The record reflects that Mr. Christmann's deposition was utilized thoroughly by appellant during cross-examination of that witness, and we find that appellant's subsequent attempt to read that same testimony into evidence is totally outside the scope of either of the above-quoted rules. Rule 32(a)(2), W.R.C.P. contemplates the reading of a deposition into evidence only in circumstances where the witness is not present. In circumstances where the witness is present, the deposition can be used for impeachment purposes by inquiring about inconsistent answers given at an earlier time. Here, as just discussed, appellant had ample opportunity and did utilize the deposition to its fullest authorized extent.
CONCLUSION
We conclude, in light of our previous discussion, that the trial court must be affirmed in all respects. The appellant entered into a valid and binding contract with appellee Christmann and has, for various reasons, attempted to ignore or circumvent its obligations under that agreement. Whether the contract represented a good or bad deal for appellant is not a matter for our concern. The written contract was valid, legally enforceable and freely entered into by both the appellant and the appellee.
The trial judge did an admirable job in correctly sorting his way through difficult and complex factual and legal problems.
Affirmed.
. Sometimes referred to as Rainbow in this appeal.

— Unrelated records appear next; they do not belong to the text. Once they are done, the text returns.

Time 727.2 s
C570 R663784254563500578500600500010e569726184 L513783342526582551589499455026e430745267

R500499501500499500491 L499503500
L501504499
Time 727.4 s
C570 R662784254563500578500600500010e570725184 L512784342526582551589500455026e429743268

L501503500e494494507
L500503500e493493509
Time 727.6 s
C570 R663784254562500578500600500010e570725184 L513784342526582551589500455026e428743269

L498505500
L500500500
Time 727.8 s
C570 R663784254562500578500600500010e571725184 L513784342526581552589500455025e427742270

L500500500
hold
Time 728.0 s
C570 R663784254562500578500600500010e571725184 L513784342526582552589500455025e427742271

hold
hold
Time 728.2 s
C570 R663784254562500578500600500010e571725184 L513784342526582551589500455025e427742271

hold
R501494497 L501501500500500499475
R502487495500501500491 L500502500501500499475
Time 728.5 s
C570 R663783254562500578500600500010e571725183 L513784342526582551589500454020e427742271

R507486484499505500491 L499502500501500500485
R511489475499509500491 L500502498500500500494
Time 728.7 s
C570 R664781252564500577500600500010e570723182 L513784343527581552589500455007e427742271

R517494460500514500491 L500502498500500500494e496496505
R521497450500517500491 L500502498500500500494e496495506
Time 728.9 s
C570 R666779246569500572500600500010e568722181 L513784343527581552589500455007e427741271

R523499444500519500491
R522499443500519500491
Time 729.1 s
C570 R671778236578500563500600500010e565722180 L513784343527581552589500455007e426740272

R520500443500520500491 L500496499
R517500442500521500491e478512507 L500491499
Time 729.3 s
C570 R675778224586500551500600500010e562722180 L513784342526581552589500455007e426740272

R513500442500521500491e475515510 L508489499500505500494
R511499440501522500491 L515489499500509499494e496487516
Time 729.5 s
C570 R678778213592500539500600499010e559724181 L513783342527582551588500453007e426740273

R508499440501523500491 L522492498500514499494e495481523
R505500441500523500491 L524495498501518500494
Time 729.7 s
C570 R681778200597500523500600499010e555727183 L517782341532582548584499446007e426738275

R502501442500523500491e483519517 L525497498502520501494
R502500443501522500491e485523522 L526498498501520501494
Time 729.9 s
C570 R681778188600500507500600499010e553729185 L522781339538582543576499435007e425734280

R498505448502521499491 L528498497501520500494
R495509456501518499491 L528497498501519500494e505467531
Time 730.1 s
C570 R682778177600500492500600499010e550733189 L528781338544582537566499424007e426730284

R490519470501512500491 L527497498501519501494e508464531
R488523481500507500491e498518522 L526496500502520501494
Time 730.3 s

. Sometimes referred to as Christmann in this appeal.
. The partners were Vernon Delgado and John Roden each of whom owned a one-third interest in the agreement.
. Christmann testified at trial that, although the normal farmout provides for a 50-50 split, the agreement between him and Rainbow Oil Company provided for a 25-75% arrangement because of appellant's wish that appellees bear all of the risks and costs associated with the venture.
. Any other relevant facts will be alluded to in the course of the opinion.
. John B. Roden had passed away prior to trial.